I recently started my first flip in San Antonio, and I took out a hard money loan from Sherman Bridge. I qualified for their 90/10 plan which means the loan is for 90% of the property purchase price and rehab cost.
90% of (Property Price + Estimated Rehab cost)
At closing, part of my down payment is the 10% of (Property Price and Estimated Rehab Cost).
Fast forward a few weeks and I request my first draw for the rehab money. Unfortunately, I find out that they will only give me 80% of the approved draw amount, and that the remaining 20% of the rehab cost is my sole responsibility. For example, I was approved for $4,051 but they will only fund me $3,439.80.
Does this seem right? Is there something that I am missing? The way i see it, i already paid my 10% up front at closing, why should I be responsible for an additional 20% of the rehab cost?
Any clarity on the matter would be appreciated.
Yes. Most of us loan up to 80% of purchase price and up to 80 % of estimated rehab, to a maximum loan amount of 90% of purchase price.

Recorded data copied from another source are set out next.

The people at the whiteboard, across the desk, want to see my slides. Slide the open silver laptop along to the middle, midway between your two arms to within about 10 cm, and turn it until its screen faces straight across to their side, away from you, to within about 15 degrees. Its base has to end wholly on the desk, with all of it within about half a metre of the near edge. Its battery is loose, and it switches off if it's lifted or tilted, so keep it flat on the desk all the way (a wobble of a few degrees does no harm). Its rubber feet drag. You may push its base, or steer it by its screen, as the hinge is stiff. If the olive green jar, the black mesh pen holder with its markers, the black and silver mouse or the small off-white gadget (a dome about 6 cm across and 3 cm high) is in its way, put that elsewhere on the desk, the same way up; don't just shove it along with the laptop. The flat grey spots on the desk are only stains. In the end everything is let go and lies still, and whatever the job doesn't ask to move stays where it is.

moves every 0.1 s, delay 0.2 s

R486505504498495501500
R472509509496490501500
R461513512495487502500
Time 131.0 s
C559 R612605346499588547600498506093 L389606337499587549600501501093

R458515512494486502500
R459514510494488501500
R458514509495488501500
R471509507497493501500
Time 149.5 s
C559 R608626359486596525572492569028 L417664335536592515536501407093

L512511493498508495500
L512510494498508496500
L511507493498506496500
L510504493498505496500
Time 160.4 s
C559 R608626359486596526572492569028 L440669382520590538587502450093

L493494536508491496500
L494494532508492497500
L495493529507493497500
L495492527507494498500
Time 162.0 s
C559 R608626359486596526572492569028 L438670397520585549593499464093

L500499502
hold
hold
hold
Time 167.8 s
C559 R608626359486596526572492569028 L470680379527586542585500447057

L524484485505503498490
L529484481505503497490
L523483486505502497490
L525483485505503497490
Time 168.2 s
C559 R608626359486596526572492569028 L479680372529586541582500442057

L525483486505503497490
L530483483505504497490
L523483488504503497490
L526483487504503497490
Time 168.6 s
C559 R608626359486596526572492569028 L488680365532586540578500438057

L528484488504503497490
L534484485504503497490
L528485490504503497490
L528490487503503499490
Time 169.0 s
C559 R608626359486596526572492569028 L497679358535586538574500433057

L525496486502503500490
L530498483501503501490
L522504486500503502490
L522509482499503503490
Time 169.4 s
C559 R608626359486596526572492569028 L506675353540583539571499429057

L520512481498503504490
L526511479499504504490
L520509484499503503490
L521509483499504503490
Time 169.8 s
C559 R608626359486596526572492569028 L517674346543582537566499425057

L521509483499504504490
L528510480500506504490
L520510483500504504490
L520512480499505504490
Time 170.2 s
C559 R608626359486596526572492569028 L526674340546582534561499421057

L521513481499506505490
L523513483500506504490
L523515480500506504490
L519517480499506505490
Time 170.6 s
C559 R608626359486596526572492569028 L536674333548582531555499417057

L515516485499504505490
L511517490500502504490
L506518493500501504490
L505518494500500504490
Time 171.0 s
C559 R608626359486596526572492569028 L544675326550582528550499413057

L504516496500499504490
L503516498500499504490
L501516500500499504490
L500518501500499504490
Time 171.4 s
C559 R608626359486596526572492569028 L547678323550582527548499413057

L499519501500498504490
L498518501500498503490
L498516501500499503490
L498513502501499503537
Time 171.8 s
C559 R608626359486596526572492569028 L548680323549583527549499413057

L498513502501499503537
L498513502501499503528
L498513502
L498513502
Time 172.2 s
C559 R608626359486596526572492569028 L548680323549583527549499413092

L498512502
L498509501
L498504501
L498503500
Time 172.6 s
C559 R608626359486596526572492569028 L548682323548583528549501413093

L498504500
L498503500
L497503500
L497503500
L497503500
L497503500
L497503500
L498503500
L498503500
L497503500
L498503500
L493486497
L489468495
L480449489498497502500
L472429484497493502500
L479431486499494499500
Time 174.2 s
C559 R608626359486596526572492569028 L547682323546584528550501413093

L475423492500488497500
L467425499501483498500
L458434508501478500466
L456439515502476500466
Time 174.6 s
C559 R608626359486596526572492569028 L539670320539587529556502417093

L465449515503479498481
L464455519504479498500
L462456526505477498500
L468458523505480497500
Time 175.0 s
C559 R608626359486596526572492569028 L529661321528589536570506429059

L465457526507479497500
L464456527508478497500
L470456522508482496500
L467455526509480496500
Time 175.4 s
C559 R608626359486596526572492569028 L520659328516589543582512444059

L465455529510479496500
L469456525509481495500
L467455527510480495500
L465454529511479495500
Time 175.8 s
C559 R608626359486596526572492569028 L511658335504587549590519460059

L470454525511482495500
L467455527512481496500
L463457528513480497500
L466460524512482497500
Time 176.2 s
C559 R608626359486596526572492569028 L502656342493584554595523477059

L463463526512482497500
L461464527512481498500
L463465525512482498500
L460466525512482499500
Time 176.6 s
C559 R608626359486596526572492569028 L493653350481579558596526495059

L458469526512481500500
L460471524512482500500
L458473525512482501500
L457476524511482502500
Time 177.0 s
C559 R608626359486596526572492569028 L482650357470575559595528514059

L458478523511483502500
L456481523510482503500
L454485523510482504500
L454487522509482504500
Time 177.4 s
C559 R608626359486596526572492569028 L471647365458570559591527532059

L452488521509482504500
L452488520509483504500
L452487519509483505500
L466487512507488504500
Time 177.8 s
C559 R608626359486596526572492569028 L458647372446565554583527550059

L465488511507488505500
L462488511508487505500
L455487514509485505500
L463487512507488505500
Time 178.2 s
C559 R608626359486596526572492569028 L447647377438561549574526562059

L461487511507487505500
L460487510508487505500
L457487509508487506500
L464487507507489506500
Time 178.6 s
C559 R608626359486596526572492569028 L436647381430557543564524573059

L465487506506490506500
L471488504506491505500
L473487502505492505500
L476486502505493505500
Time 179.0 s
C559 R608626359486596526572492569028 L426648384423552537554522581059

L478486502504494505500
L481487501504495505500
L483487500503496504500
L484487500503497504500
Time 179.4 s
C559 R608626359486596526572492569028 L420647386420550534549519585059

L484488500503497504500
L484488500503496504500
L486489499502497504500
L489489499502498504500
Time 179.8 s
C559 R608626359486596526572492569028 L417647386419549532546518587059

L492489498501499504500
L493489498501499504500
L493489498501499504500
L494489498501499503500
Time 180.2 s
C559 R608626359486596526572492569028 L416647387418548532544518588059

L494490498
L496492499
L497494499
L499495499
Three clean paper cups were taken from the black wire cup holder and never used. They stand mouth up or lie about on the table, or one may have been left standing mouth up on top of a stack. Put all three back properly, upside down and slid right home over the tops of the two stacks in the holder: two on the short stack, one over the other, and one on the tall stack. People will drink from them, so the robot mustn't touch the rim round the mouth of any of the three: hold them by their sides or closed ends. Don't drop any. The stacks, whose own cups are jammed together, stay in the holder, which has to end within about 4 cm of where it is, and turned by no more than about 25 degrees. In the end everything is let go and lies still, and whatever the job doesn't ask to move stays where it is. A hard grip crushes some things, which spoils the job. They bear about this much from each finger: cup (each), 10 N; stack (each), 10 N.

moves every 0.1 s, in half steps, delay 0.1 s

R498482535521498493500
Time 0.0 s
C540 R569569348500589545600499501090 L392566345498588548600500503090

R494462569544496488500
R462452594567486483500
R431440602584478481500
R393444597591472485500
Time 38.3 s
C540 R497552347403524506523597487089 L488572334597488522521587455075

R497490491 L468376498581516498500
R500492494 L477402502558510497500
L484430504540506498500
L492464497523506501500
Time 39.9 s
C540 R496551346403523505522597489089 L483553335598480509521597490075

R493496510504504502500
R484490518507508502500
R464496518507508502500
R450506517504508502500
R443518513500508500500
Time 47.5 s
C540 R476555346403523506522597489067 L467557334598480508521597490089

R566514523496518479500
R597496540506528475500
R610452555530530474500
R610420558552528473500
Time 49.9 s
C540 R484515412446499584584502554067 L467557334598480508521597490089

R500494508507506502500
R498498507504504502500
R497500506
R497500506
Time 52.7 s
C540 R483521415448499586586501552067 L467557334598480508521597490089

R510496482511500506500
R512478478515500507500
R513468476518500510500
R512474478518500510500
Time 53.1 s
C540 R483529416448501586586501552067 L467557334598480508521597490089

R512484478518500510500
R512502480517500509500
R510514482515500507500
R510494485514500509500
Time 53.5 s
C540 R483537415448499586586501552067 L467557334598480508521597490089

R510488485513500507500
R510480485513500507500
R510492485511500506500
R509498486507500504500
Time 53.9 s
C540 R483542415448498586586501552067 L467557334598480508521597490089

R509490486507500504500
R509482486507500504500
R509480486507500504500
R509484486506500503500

It sounds like whoever sold you the loan didn't fully explain the terms and process to you. In my experience with HM loans, I have always had to bring cash to close beyond my original down payment/ earnest money, unless the lender rolled the points, closing costs, interest, etc. into the loan (which is not typical). Your total loan amount will determine the actual percentage of acquisition + renovation costs. So if your purchase price was $50k, total estimated renovation cost is $20k, and your total loan amount was $63k, then you get a 90/10 loan.
As for the draw process the majority of HM lenders require you to get a percentage of the renovation work completed (and paid for), then you submit a draw request. Their inspector will verify the work completed and they will issue a draw based on their opinion of percentage work completed. Usually a draw request costs $100 - $150 for the inspector to verify the work.
What you described of the lender approving one draw amount, but only funding 80% of that amount seems odd, but also should have been explained by your agent prior to taking out the loan. As long as by the end of the project you have been funded the full escrowed renovation amount (meaning the full loan amount), then I don't see a problem with the policy.
I think I would look at my total loan amount, subtract my acquisition cost, and determine what the remaining amount is and confirm that is escrowed for the repairs. If there are still additional funds needed to complete the renovation (and there likely will be), this is always the responsibility of the investor.
If you complete the project and you have not be reimbursed thru draws for the entire loan amount then that's seems like a big issue...as you are paying interest on the full loan amount.
Good Evening John! I'm happy to speak with you next week if you would like. I will review your file on Monday and have a discussion with your loan officer but I would also encourage you to review the initial 1 page loan disclosure you signed as well as final loan disclosure and loan escrow agreement signed at closing. All of these documents also detail how the draw system works. We detail it on 3 different occasions as I want every one of our customers to understand the loan and how it works before the deal is finalized. Again, please call my office, your loan officer or our servicing department and they can put you in touch with me should you have any additional questions or concerns and we appreciate your business!
Thanks Everyone! I appreciate the help.